Welcome to European Tribune. It's gone a bit quiet around here these days, but it's still going.
AgnesaParis's diary led me to follow some links and some Googling to what seem like good articles on the French issues around aging and their retirement/pension system.  An issue which as I've mentioned before, it seems almost all Western countries have issues with--certainly the US does.  I'll also post this on the debate section posted by Jerome, "Actual facts about the French labor market, as it may serve as a useful resource point in that debate.  All of these articles are associated directly with OECD.

The French Pension Pickle

Martine Durand: Like most other OECD countries, France is facing rapid population ageing because of low fertility and longer life expectancy. This means the dependency ratio of older people - those aged 65 and over as a proportion of those aged 20-64 - will rise from 25% at present to 50% by 2050. In other words, there will be more older people, but fewer people of working age to support them.

These demographic trends are putting tremendous pressure on the French pension system, which is based on what we call a Pay-As-You-Go (PAYG) distributive principle; people who are currently working pay the pensions of those in retirement. Everybody agrees that reform is necessary; if nothing is done soon, public deficits could rise by some 5% of GDP over the next 30 years. And public debt could more than double. So, without reform now, our children and grandchildren will pay the price.

France: Jobs and older workers
France's labour market is a two-sided coin. On one side, it boasts one of the highest productivity rates per employed worker in the OECD, yet, on the other, there are whole sections of the adult population not in work. Apart from unemployment, which is stubbornly high, the employment of older people is now absorbing considerable public attention. Mobilising these people into the labour market would not only help strengthen French economic performance further, but reduce pressure on pensions and public finances.

The above chart demonstrates some of the challenges of aging populations, early retirement and longer life spans.

The OECD feels that '03 pension reforms are not proving to be as successful as intended

11/03/2005 - A new OECD report, Ageing and Employment Policies in France, notes that the pension system reforms made two years ago have had little effect. Older workers are still quitting the workforce early. Less than half of them move directly from a job to a pension. The rest move to shadowy areas of pre-retirement such as public or private early retirement schemes and unemployment insurance, from which they rarely return to jobs.
I could not find links to a full version of the report--but it looks like it's coming in June.
by wchurchill on Wed Apr 26th, 2006 at 04:09:29 PM EST
I'm adding this link provided by brunoken, French government eyes 'le baby boom'

In Europe 2.1 children per woman is considered to be the population replacement level. These are national averages
Ireland: 1.99
France: 1.90
Norway: 1.81
Sweden 1.75
UK: 1.74
Netherlands: 1.73
Germany: 1.37
Italy: 1.33
Spain: 1.32
Greece: 1.29
Source: Eurostat - 2004 figures

At-a-glance: National policies

With all this, it is maybe not surprising that France is managing to buck the trend of European depopulation. With a fertility rate of 1.916, it is second only to Ireland in the birth stakes and, unlike many countries, its population is growing strongly.

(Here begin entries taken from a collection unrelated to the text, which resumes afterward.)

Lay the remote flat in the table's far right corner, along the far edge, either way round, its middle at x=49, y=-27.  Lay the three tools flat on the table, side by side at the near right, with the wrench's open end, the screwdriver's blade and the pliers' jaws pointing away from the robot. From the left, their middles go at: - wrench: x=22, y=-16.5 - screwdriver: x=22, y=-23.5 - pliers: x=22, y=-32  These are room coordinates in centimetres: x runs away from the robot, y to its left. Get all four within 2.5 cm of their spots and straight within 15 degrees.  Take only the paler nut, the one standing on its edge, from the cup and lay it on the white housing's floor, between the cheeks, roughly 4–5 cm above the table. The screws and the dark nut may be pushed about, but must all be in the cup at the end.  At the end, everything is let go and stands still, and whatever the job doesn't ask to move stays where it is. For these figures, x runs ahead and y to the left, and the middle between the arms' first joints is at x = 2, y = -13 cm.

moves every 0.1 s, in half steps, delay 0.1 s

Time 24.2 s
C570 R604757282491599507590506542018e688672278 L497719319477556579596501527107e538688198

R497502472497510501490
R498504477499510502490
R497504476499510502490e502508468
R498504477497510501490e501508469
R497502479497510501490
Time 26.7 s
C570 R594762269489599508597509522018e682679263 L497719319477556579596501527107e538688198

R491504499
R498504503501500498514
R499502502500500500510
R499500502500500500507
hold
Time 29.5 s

According to recent government figures, France's population should reach 75 million (from 62 million today) by the middle of the century, in the process overtaking Germany - whose numbers the UN says will fall from 82 million to 70.8 million in 2050......
What is particularly gratifying to French planners is that the bulk of the current population increase - put at 0.68% a year - is caused by home-grown births and only a quarter to immigration.

This is an important piece of information, because countries such as Japan and Germany will have the additional problem of declining populations, and in Japan's case complicated with low immigration rates (I believe).  I don't think this changes the need for policy adjustments, as presumably these are the replacement and immigration numbers that are used in the models--note "presuming", we should check that.